Is her little small talk supposed to make her seem more human? Because from where I’m sitting, she is a goddess, and I am merely a slug who hasn’t brushed her hair today. Natalie’s hair is perfectly coiffed the way it was when we first met. Not a strand is out of place. She’s the kind of woman I’ve always wanted to be and knew I could never even imitate.

“Could you use a little company?” She eyes one of the armchairs positioned at opposite ends of the coffee table. My mouth is too full to speak so I lift a shoulder. I mean, she belongs here more than I do. She’s... whatever she is to Mason. His assistant, he called her. I have to wonder if that’s code for something else he didn’t want to admit at the time.
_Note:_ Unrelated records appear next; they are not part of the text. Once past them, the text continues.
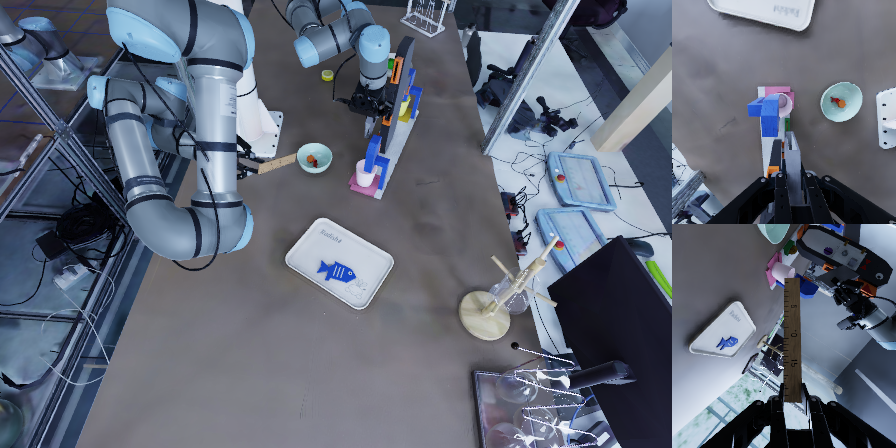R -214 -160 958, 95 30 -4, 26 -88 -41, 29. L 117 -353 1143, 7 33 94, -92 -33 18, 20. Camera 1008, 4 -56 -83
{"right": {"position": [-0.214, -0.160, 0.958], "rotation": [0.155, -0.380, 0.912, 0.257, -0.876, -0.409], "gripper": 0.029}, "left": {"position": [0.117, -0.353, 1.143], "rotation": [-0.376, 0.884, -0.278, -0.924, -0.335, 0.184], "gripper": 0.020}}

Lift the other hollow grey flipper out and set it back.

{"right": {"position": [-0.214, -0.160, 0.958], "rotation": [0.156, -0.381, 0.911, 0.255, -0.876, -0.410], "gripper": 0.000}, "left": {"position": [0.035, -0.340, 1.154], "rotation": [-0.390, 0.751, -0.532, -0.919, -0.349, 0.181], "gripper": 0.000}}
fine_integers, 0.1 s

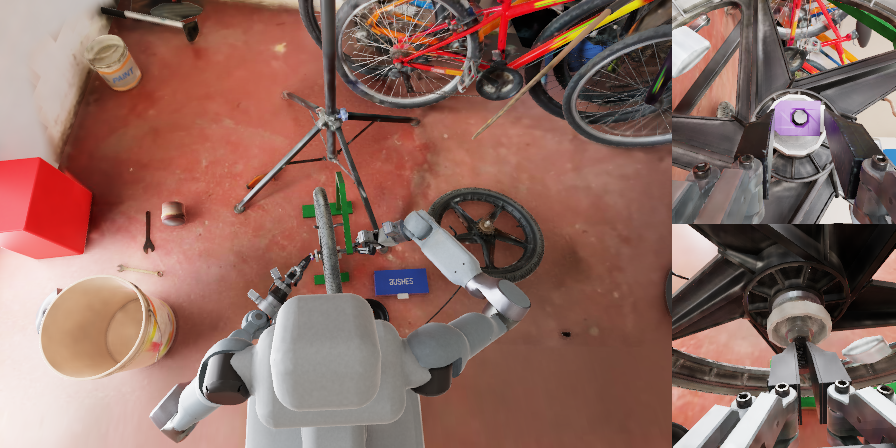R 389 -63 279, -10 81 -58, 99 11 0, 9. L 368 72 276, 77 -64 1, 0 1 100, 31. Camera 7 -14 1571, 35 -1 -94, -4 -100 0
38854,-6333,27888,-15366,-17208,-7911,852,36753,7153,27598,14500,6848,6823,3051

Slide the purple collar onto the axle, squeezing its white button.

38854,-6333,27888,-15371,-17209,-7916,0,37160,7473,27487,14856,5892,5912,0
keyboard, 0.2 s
If she’s his assistant, it’s interesting that he didn’t tell her I was staying here. “Thank you for the clothes. I’m starting to feel a little... gross.”

Her crimson lips twitch as she gracefully arranges herself in the chair. Or maybe I’m making that up in my head. Maybe she just plopped down like any other person, but I’m so awestruck by her that everything seems more interesting than it is. “No problem. Sorry, Mason doesn’t think about things like that.”

They say curiosity killed the cat. That’s never stopped me. My curiosity is going to eat me alive if I don’t ask. “I guess it can’t be easy, working for a man like him. He’s pretty important and everything. I’m sure he’s got a lot on his mind.”

“He usually does, yes.”

“I guess it keeps you on your toes.” God, I would marry these eggs if I could. They’re so buttery and light, rich and fluffy. Would it be rude if I asked for more?

“That’s the thing about brothers. They can drive you crazy, but you love them, so you bite your tongue and go along with it.”